Speer ran a brain imaging research facility at CU that relied on NIH funding. When the Trump administration paused NIH grant reviews, the facility’s funding dried up, forcing Speer to eliminate her own position earlier this month.

“It’s a very intentional attack on science,” Speer told the Boulder Reporting Lab.

This is where things get more troubling.

Haphazardly slashing research funding is economically harmful in the present, but the future losses in innovation are going to harm us in profound ways we simply can’t anticipate.

Not only is the U.S. likely to quickly fall behind in the race for future technologies, pharmaceuticals and medical advancements, but we will never know what advancements we scorn by ending projects and firing scientists.

Projects terminated at CU Boulder include research seeking to find ways to improve learning outcomes for young students using AI, a study seeking to reduce health risks from wildfire smoke near schools, a program to provide Armenia with the knowledge and tools it needs to adopt more sustainable water management practices, and a partnership designed to broaden educational and career pathways for aspiring engineers.

Extrapolated to the hundreds of research universities across the country and the damage caused to scientific inquiry by this administration in a matter of months is simply astounding.

To be clear, the scale and scope of government bureaucracy are not sacrosanct.
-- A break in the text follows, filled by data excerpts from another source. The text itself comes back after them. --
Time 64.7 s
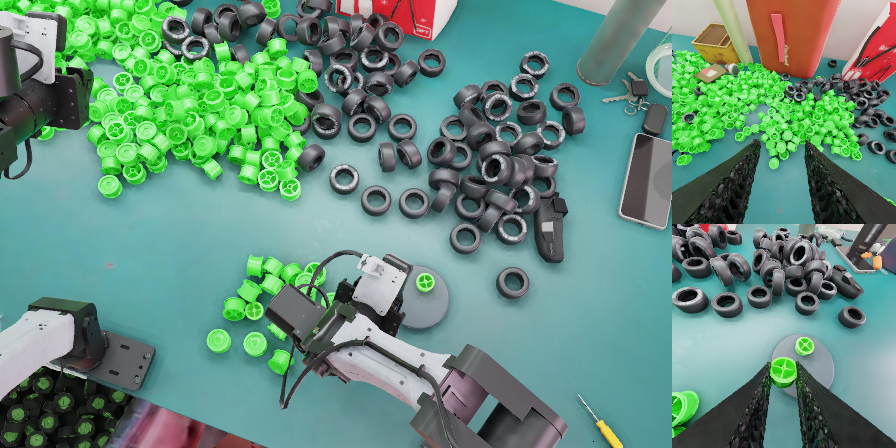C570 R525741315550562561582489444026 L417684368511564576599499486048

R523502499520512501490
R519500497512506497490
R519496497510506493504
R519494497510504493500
In any institution the size of our government, there is bound to be bloat and waste. As such, trimming back the federal workforce and reducing spending on things like research awards and grants are not inherently bad things — done right, they could serve to help get us on the path to a balanced budget while simultaneously making government more efficient.
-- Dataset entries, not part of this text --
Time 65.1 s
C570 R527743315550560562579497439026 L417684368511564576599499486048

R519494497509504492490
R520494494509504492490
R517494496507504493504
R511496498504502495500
The key words here, though, are “done right.”

Careful, considered cuts to eliminate waste and increase efficiency would be done with a scalpel. As we’ve all seen, this administration prefers the chainsaw.

And spending money on scientific research is far from waste; it is an investment — in both immediate economic activity and the future wellbeing of our country.

The counter to these ruinous cuts is a Congress with a spine. Congress is in charge of our nation’s purse and, sooner or later, it is going to have to take the reins back from an overreaching executive branch. Our responsibility, then, is to pressure our representatives to uphold their Constitutional duty to guide our nation’s spending and continue funding the vital research occurring at our universities.

And, of course, to do our part when midterm elections come around.

We are a little more than 100 days into Donald Trump’s destructive presidency. He’s got more than 1,340 left. If we continue letting him and his cronies belligerently destroy the foundational pillars of American excellence — of which our research universities are undoubtedly among — we are going to learn one of life’s lessons the hard way: It’s a lot easier to tear something down than it is to build something up.